4.2 Multiple Star – Galaxy Separation using Symmetry Metrics

In the near-infrared, galaxy morphology usually show smooth radial and azimuthal profiles. Spiral galaxies have much more light distributions in the near-infrared than optical because the emission is dominated older stellar populations, including low mass dwarfs and red giants, which are spread more throughout the disk, and the absorption is greatly reduced. Large-scale features commonly seen in the radio and optical wavelengths, including H II regions, supernova remnants and dust lanes, are generally difficult to detect in the near-infrared except in the nearest galaxies; Figure 13a shows some large angular scale galaxies located in the Virgo cluster. Only the relatively rare cases of galaxies subject to strong tidal or hydrodynamical interaction exhibit significant asymmetry in the near-infrared bands. In contrast, multiple stars, and in particular double stars, are not symmetric about their ‘primary’ center. Here the center of a multiple star corresponds to the brightest member in the group, or more specifically, the peak pixel associated with the brightest star. The near-infrared symmetry of galaxies can be exploited to differentiate between multiple stars that otherwise mimic extended sources.

Figure 13b illustrates a variety of double stars seen in 2MASS images. For comparison, a set of galaxies of approximately the same integrated brightness as that of the double stars is also shown in the lower panel. For double stars, the "secondary" component of the system is what breaks the symmetry of the primary, which otherwise would have the symmetric shape of the PSF. One of the obvious symmetry attributes is to ratio the integrated flux as measured on one side of the primary and on the opposite side (containing the secondary star). The system is defined as an ellipse with the primary at the center and the secondary along the major axis.

A different tact is to ‘remove’ the secondary and measure the resultant "sh" of the primary. We are of course faced with the problematic fact that the emission from both sources are entangled and the primary itself has changed both its radial ("sh") width and its azimuthal (symmetry) shape. If the PSFs were exceptionally stable and well characterized as such, then in principle it would be possible to satisfactorily de-blend the multiple sources into their constituent parts. Since this condition is never realized, and moreover the runtime for this kind of PSF c 2 fitting is prohibitively long, we are left with the only option of bluntly removing the secondary. The simplest approach is to remove the secondary using a median filter in annular shells about the primary: GALWORKS refers to the resultant measure as the "median shape" or just "msh". Another more complicated approach is to mask the secondary and measure the residual emission from the primary, using a wedge or pie-shaped mask that is rotated about the vertex which is anchored to the primary. The optimum configuration in which the secondary is effectively masked is found by rotating the wedge mask through all angles (Figure 14; also illustration below for your convenience).

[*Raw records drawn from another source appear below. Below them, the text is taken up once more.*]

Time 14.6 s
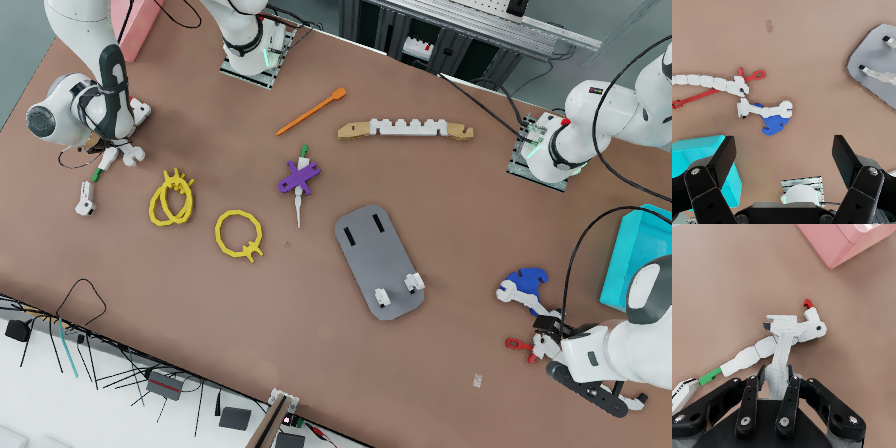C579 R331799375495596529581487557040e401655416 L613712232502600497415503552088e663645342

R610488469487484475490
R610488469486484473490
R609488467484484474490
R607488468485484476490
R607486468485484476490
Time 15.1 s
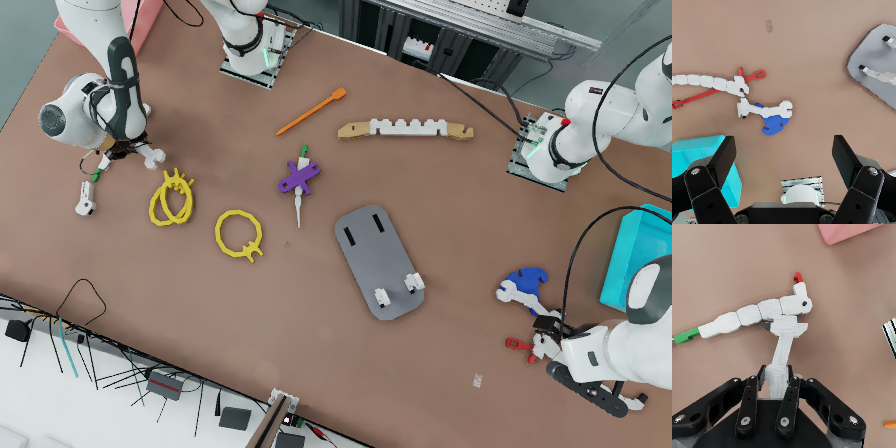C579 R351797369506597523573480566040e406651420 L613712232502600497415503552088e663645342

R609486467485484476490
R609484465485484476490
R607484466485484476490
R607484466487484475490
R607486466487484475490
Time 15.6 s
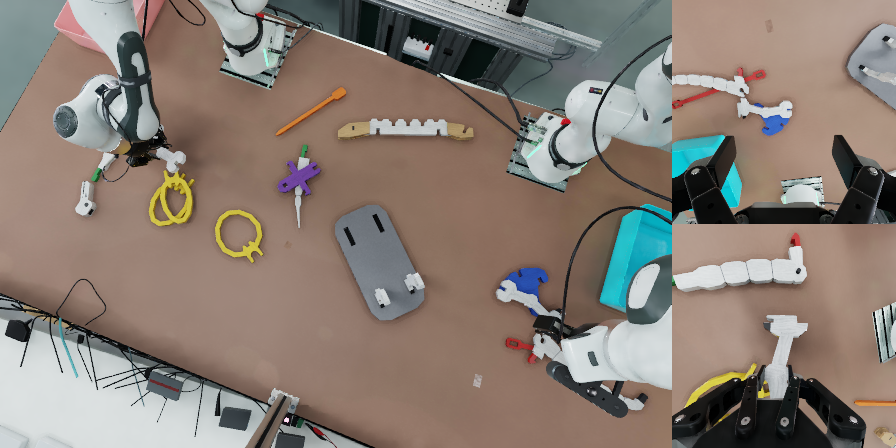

The "sh" score is then computed for the remaining (360° – 45° ) pixels. If the secondary star is masked, then the resultant "sh" score will be minimized, ideally with a value corresponding to an isolated star. In practice the secondary can never be fully masked, and the peak pixel does not represent the true center of the primary since it is slightly shifted toward the secondary – thus resulting in an artificially inflated "sh" score relative that of an isolated star. Nevertheless, the "wedge" shape score, or simply "wsh", is an effective discriminant. This is as demonstrated in Figure 15, which is analogous to Figure 11; here we show the distribution of multiple stars and galaxies as measured in the "wsh" versus magnitude plane.

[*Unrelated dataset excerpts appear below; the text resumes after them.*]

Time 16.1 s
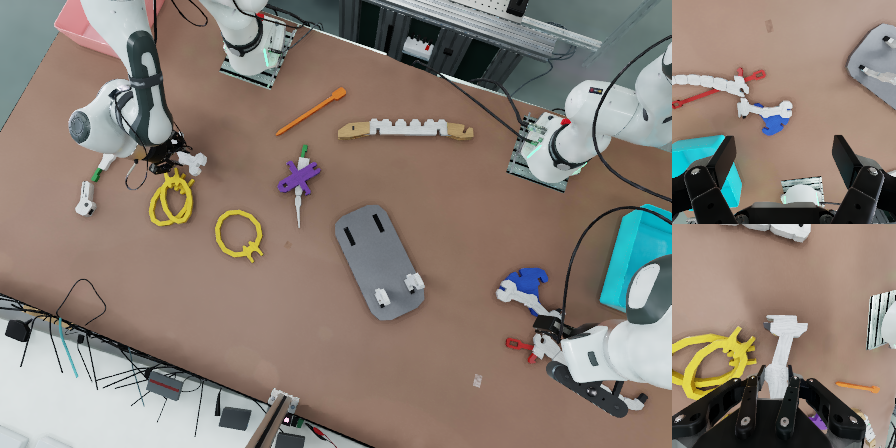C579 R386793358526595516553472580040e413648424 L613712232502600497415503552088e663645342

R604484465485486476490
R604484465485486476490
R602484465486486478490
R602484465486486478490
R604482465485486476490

The wedge shape score for double stars is considerably smaller than the corresponding "sh" score, having values typically less than 5 for J < 15, while galaxies remain "extended" in this measure with scores >5 for J < 15. Note however, triples+ stars are only occasionally identified as such by the "wsh" score since the additional two secondary components usually defeats the single rotating mask method. For triple stars, yet more severe "symmetry" constraints are required.

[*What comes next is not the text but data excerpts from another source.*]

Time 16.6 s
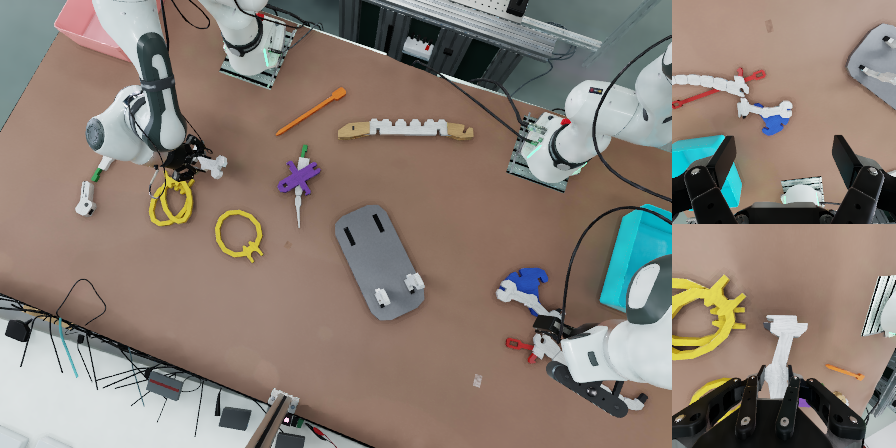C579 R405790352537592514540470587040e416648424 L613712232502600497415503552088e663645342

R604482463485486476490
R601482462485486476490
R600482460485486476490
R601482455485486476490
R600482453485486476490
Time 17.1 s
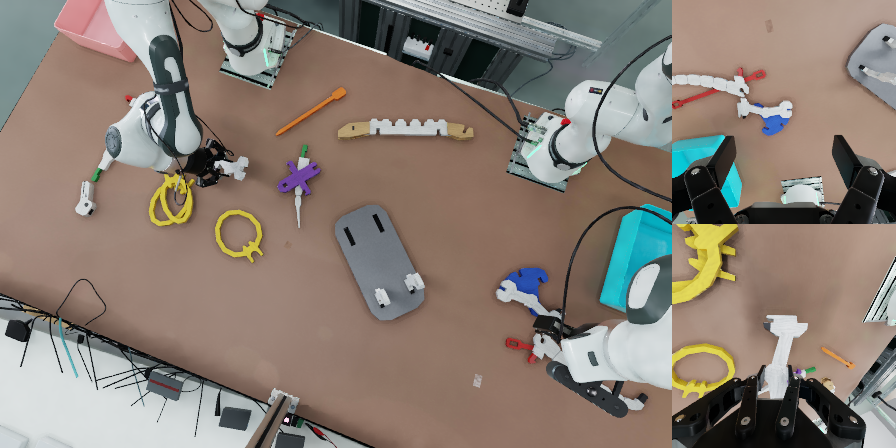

Triple stars are geometrically more difficult to characterize because of the number of possible combinations of integrated flux and primary-secondary separations. The "Achilles' heel" of most triple stars is that along some vector (anchored to the primary) there is minimal contamination from the two secondary components. If we measure the radial "sh" of this vector and compare it to the corresponding ridgeline value, the resultant ‘score’ should be close to that of an isolated star. Thus the basic method is to measure the "sh" along an azimuthally distributed set of vectors (angular separation 5° ). Departure of this "sh" value from that of the ideal case of an isolated star is principally contamination from the secondary(s) shift the primary peak pixel and drive flux into the radial/azimuthal profile of the primary. The vector corresponding to the ‘minimum’ shape score (referred to as the "R1" score) is susceptible to background noise fluctuations since we are restricting the (a,b) fitting operation to less than a dozen pixels. For galaxies, the "r1" score tends to select against galaxies that are edge-on and thus have minimal (but still measurable) extended emission along the minor axis (i.e., the vector corresponding to the minimum radial "sh" score).

A more robust parameter (but slightly less effective at removing the influence of the secondary components) is to average the 2nd and 3rd lowest "sh" value vectors (that is, avoid the "r1" vector). This score is referred to as the "r23" shape score. Here we are relying upon the fact that most triple star configurations (but not all by any means) will have more than one vector that is minimally affected by the secondary components. Galaxies, meanwhile, are generally extended in all directions and so the "r23" score is not much different from the "sh" score except for the faintest galaxies (J > 15, K > 13.75) which are at the mercy of noise fluctuations.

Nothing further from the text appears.